А говорить не о чем.
Странная затея — дискутировать о религиозных проблемах с незнакомыми людьми из незнакомой страны. Георгий, оказывается, неплохо знает немецкий, переводит. Выясняется, что австрийцы на свои деньги наняли микроавтобус, приехали сюда «в надежде обрести Бога»…
Тонечка кивает седою головкой — и она, она тоже прибыла с этой целью.

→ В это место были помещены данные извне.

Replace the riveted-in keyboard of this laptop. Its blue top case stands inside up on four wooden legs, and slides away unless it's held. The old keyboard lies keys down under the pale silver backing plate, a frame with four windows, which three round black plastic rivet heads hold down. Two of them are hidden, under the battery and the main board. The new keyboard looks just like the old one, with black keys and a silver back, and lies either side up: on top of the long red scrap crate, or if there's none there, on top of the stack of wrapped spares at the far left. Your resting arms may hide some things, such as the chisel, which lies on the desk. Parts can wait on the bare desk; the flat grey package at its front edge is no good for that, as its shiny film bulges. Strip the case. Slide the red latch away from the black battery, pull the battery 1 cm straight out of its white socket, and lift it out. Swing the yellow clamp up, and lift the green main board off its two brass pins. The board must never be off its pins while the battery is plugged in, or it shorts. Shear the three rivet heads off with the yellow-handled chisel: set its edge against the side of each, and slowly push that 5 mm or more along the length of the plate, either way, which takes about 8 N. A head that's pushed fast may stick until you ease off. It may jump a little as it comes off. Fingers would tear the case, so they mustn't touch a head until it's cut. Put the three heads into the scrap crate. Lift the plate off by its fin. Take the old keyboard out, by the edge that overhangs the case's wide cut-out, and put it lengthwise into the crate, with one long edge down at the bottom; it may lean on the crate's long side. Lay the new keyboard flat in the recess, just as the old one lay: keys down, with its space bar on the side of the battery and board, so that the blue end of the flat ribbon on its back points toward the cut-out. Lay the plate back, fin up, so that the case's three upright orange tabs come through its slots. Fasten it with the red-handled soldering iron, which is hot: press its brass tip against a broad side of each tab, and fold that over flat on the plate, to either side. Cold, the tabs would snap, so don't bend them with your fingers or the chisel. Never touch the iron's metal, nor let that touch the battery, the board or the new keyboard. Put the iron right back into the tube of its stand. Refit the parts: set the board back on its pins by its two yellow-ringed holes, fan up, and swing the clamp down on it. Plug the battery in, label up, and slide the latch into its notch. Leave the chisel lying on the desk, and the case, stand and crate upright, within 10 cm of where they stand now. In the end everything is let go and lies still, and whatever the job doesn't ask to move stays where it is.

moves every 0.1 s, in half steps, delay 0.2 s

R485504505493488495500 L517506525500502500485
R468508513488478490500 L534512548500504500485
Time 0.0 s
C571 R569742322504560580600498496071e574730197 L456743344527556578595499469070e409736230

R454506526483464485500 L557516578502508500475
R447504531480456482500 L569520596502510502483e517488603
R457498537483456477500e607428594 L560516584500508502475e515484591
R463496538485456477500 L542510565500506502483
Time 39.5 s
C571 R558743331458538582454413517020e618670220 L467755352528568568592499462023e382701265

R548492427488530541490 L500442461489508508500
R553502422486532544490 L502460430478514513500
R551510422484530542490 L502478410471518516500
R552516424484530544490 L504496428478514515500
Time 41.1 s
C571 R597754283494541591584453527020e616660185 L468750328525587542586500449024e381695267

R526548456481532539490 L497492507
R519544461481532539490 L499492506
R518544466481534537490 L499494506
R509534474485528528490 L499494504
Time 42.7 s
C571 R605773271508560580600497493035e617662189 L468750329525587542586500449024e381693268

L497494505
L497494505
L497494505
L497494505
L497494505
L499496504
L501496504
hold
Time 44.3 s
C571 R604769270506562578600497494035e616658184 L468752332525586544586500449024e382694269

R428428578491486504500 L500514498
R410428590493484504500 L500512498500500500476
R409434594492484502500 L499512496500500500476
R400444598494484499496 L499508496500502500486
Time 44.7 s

Снова улыбаемся друг другу. Мне неловко перед этой худой респектабельной дамой, перед этим улыбчивым юношей, вероятно её сыном, перед некрасивой девицей с костылями, перед этими скромными молодыми супругами.
Австрийцы вежливо расспрашивают о погоде в Москве, о восстановлении храма Христа Спасителя, о Ельцине.
Говорить не о чем. Решаюсь спасти ситуацию.
— Хотите расскажу вам о Марии? О старой женщине, живущей на греческом острове Скиатос? О подлинной христианской святой, которая и думать не думает, не знает о своей святости.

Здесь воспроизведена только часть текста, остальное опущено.